In deze uitspraak beoordeelt de rechtbank het beroep van eiser tegen de verleende evenementenvergunning voor een kerstmarkt. De burgemeester van Leiden heeft op 17 november 2022 de aangevraagde evenementenvergunning verleend, waartegen eiser bezwaar heeft gemaakt. De rechtbank heeft het beroep op 21 november 2024 behandeld, waarbij eiser en de gemachtigden van verweerder aanwezig waren. Eiser betoogt dat de vergunning onvoldoende rekening houdt met geluidsoverlast voor omwonenden en dat de geluidsnormen gebaseerd zijn op een onjuist advies van de Omgevingsdienst.

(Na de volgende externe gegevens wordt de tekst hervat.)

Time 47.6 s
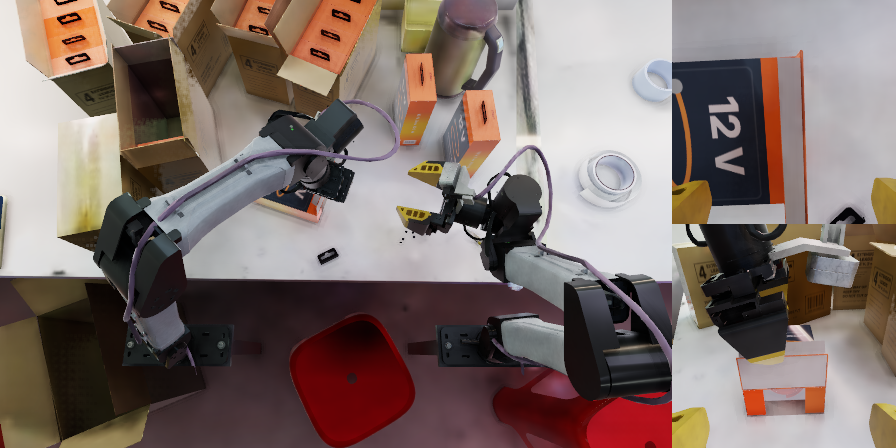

Hij stelt dat de locatie ongeschikt is voor een kerstmarkt, wat blijkt uit de noodzaak om van het bestemmingsplan af te wijken.

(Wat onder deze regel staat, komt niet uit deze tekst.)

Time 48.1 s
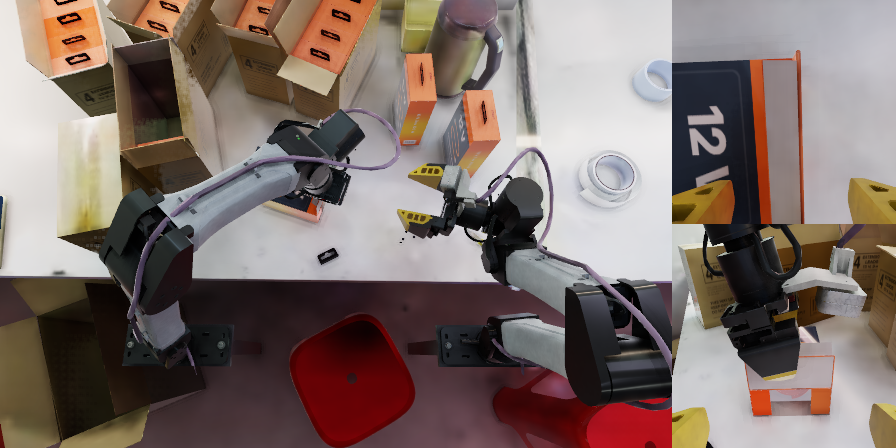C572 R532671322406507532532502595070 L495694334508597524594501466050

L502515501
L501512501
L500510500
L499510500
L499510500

De rechtbank oordeelt dat de burgemeester op goede gronden de evenementenvergunning heeft verleend. De kerstmarkt valt onder categorie 1 evenementen, waarbij een geluidsnorm van maximaal 70 dB(A) geldt. Het advies van de Omgevingsdienst, dat stelt dat het geluidsniveau onder deze norm zal blijven, wordt door de rechtbank als voldoende onderbouwd beschouwd. Eiser heeft geen concrete aanknopingspunten aangedragen die twijfels doen rijzen over de zorgvuldigheid van het advies. De rechtbank concludeert dat de burgemeester de belangen van de omwonenden en de noodzaak van het evenement op een juiste wijze heeft afgewogen. Het beroep van eiser wordt ongegrond verklaard, en er is geen aanleiding voor een proceskostenveroordeling.

Uitspraak

RECHTBANK DEN HAAG
Bestuursrecht
zaaknummer: SGR 23/3331

uitspraak van de enkelvoudige kamer van 30 januari 2025 in de zaak tussen

[eiser] , uit [woonplaats] , eiser

en

de burgemeester van Leiden, verweerder

(gemachtigden: mr. J. van Egmond en G. Distelbrink).

Inleiding

1. In deze uitspraak beoordeelt de rechtbank het beroep van eiser tegen de verleende evenementenvergunning voor een kerstmarkt.
1.1.
De burgemeester heeft op 17 november 2022 de aangevraagde evenementenvergunning verleend (primaire besluit). Met het bestreden besluit van 27 maart 2023 op het bezwaar van eiser is de burgemeester bij dat besluit gebleven (bestreden besluit).
1.2.
Verweerder heeft op het beroep gereageerd met een verweerschrift.
1.3.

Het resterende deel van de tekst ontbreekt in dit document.